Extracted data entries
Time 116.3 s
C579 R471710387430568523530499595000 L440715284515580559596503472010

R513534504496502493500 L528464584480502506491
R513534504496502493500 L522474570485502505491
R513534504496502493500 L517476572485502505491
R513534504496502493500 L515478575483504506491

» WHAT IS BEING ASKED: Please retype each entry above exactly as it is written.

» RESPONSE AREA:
Time 116.3 s
C579 R471710387430568523530499595000 L440715284515580559596503472010

R513534504496502493500 L528464584480502506491
R513534504496502493500 L522474570485502505491
R513534504496502493500 L517476572485502505491
R513534504496502493500 L515478575483504506491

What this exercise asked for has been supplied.